MCMC with Pyro's GPLVM doesn't generate correct posterior

I’m trying to perform MCMC using a convoluted example of PCA where the posterior is known to be non-gaussian, using the GPLVM module, but I don’t seem to recover the correct posterior (for “X” / latent variable).

A minimal working example, where I code up the model and compare the results to the gplvm class:


import pyro, torch
import numpy as np
import pyro.contrib.gp as gp
import pyro.distributions as dist
import matplotlib.pyplot as plt

plt.ion(); plt.style.use('ggplot')

def mcmc(model):
    nuts = pyro.infer.NUTS(model)
    MCMC = pyro.infer.MCMC(
            kernel=nuts,
            num_samples=300,
            warmup_steps=300,
            num_chains=1)
    MCMC.run()

    X_mcmc = MCMC.get_samples()['X']
    plt.scatter(X_mcmc[:, 0, 0], X_mcmc[:, 0, 1], alpha=0.1)

if __name__ == '__main__':

    #########################################
    # Create Synthetic Data

    np.random.seed(42)
    n = 2; q = 2; m = 10

    X = np.random.normal(size = (n, q))
    W = np.random.normal(size = (q, m))
    Y = torch.tensor(X @ W).float()

    #########################################
    # MCMC with model

    def model():
        zeros = torch.zeros((n, q))
        ones = torch.ones((n, q))
        X = pyro.sample('X', dist.Normal(zeros, ones))

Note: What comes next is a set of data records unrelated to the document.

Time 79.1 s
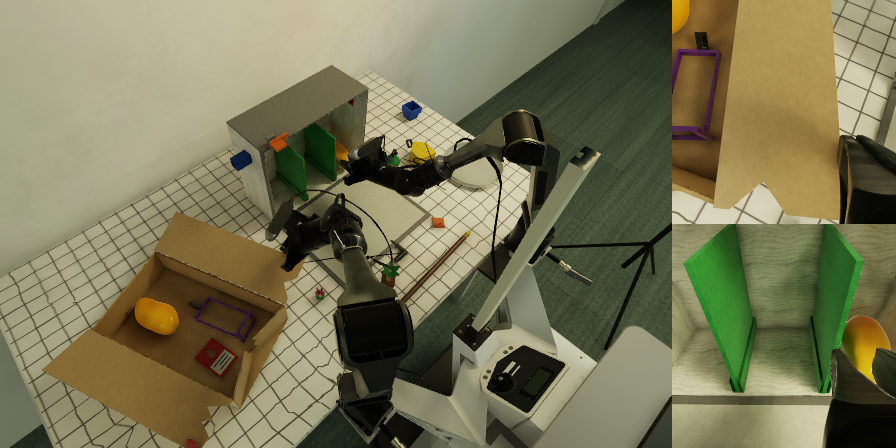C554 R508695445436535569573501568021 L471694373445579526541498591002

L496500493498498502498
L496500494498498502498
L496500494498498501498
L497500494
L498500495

        zeros = torch.tensor([0]).float()
        sigma = X @ X.T + torch.eye(n)*1e-3
        sigma = torch.cat([sigma[None, ...]]*m, axis=0)
        pyro.sample('Y', dist.MultivariateNormal(zeros, sigma), obs=Y.T)

    mcmc(model) # a ring

    '''
    MCMC with pyro's GPLVM doesn't generate the right latent distribution.
    '''

    X_init = torch.tensor(np.random.normal(size=(n, q))).float()

    kernel = gp.kernels.Linear(q)
    kernel.variance = pyro.sample('variance', dist.Delta(torch.ones(2)))

    gpmodule = gp.models.GPRegression(X_init, Y.T, kernel, jitter=1e-6)
    gplvm = gp.models.GPLVM(gpmodule)

    mcmc(gplvm.model) # a blob

@aditya It seems that you missed the term noise=torch.tensor(1e-3) in GPRegression.

@fehiepsi Interesting. This does seem to work. What’s the difference between jitter and noise? (in this example, as the noise is small too; also I don’t see any other variables in the mcmc trace, e.g. noise)

jitter is used to deal with some numerical issues when taking Cholesky of covariance matrix. You can set jitter=0 if there is no numerical issue with your model. I looked at your model and I saw you added a white noise to sigma. The noise term does that role. By default, GPR has noise=1.

Gotcha - the standard deviation was too big, amazing. Is this optimised? as I couldn’t find the trace of this in the MCMC trace.

If you want white noise to be a latent variable, then you can do something like

gpr.noise = PyroSample(dist.LogNormal(-3, 1))

MCMC will sample both X and noise for you.